Follow the examples below to keep track of your fat intake

If you eat Try not to eat more than
1200 calories a day 8 grams of saturated fat a day
1500 calories a day 10 grams of saturated fat a day
1800 calories a day 12 grams of saturated fat a day
2000 calories a day 13 grams of saturated fat a day
2500 calories a day 17 grams of saturated fat a day

Not all fats are bad. Monounsaturated and polyunsaturated fats actually help lower blood cholesterol levels. Some sources of monounsaturated and polyunsaturated fats are:

  • Avocados
  • Corn, sunflower, and soybean oils
  • Nuts and seeds, such as walnuts
  • Olive, canola, peanut, safflower, and sesame oils
  • Peanut butter
  • Salmon and trout
  • Tofu

Quitting smoking

A major change you can make toward a healthier lifestyle is quitting smoking.

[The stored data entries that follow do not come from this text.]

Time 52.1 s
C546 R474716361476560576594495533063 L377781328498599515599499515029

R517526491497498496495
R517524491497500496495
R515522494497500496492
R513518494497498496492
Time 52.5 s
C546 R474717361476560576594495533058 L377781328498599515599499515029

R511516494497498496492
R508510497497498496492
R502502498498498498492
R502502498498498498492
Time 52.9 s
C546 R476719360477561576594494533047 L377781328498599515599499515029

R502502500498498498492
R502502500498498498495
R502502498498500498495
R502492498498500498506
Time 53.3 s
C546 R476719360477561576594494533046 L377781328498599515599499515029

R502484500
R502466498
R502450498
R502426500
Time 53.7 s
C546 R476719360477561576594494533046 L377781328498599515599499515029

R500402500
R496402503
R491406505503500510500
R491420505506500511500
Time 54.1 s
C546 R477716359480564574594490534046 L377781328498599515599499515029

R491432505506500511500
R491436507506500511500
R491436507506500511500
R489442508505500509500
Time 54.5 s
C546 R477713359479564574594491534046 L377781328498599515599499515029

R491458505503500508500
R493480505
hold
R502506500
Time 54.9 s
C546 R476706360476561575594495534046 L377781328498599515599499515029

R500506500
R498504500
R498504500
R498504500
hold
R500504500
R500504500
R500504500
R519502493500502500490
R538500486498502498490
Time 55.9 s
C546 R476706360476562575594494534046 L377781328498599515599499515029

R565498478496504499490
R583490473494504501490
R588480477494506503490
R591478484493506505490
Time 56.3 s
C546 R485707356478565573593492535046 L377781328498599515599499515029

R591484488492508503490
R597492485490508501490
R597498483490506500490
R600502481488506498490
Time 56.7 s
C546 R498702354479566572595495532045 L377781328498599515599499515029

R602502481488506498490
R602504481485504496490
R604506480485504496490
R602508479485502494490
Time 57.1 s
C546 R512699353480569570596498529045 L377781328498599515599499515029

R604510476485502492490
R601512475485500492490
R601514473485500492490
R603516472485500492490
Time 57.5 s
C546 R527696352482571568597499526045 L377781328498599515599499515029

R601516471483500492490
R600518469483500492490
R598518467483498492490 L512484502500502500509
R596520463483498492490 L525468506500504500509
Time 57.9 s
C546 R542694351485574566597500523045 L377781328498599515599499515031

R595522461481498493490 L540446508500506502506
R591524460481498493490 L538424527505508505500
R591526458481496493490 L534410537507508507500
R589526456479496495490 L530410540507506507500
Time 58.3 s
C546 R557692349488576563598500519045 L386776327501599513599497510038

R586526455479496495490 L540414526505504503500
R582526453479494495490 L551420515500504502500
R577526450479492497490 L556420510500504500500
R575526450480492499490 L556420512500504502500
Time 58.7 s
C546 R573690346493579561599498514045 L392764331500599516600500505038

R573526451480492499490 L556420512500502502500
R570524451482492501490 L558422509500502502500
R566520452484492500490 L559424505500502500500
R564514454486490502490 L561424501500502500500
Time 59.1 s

People who smoke are more likely to have a heart attack than people who don't smoke. The risk of having a heart attack increases with the number of cigarettes smoked each day. Smoking also raises your risk of stroke and lung diseases, such as chronic obstructive pulmonary disease and lung cancer.

Quitting smoking can greatly reduce your risk of heart and lung diseases. Ask your doctor about programs and products that can help you quit. Also, try to avoid secondhand smoke.

Always talk to your doctor about what is best for you. Ask your doctor before starting any treatments or making changes in your routine or medicine.